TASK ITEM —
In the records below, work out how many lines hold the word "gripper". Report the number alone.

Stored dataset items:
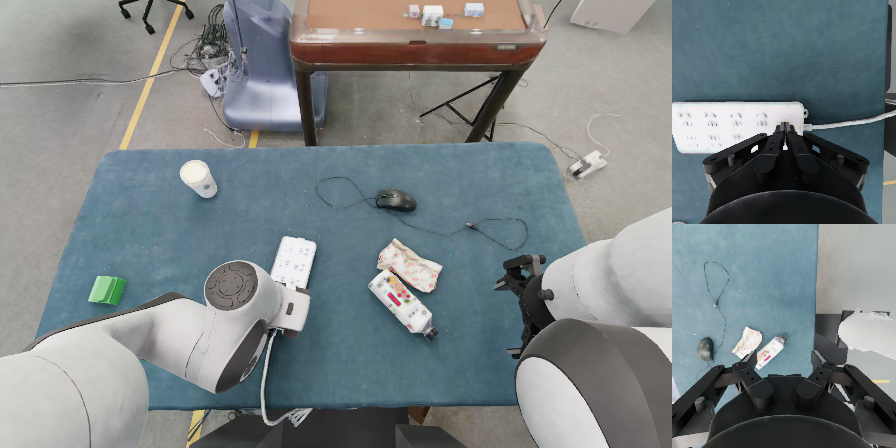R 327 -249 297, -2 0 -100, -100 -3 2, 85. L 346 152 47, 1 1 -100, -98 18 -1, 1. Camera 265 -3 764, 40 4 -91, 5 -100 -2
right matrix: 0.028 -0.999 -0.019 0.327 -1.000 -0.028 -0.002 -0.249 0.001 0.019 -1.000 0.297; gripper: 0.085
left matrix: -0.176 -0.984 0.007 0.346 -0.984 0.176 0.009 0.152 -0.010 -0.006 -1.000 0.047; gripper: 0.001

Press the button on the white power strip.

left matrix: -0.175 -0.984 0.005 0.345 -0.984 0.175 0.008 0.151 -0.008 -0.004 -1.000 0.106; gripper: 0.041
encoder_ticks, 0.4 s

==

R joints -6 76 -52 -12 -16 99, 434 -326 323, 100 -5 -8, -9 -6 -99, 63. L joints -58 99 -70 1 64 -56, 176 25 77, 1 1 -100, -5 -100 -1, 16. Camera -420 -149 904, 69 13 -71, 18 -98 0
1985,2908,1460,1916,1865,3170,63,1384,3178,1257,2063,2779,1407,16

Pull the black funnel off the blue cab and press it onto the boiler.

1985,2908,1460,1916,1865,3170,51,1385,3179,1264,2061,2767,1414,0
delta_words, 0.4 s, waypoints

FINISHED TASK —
3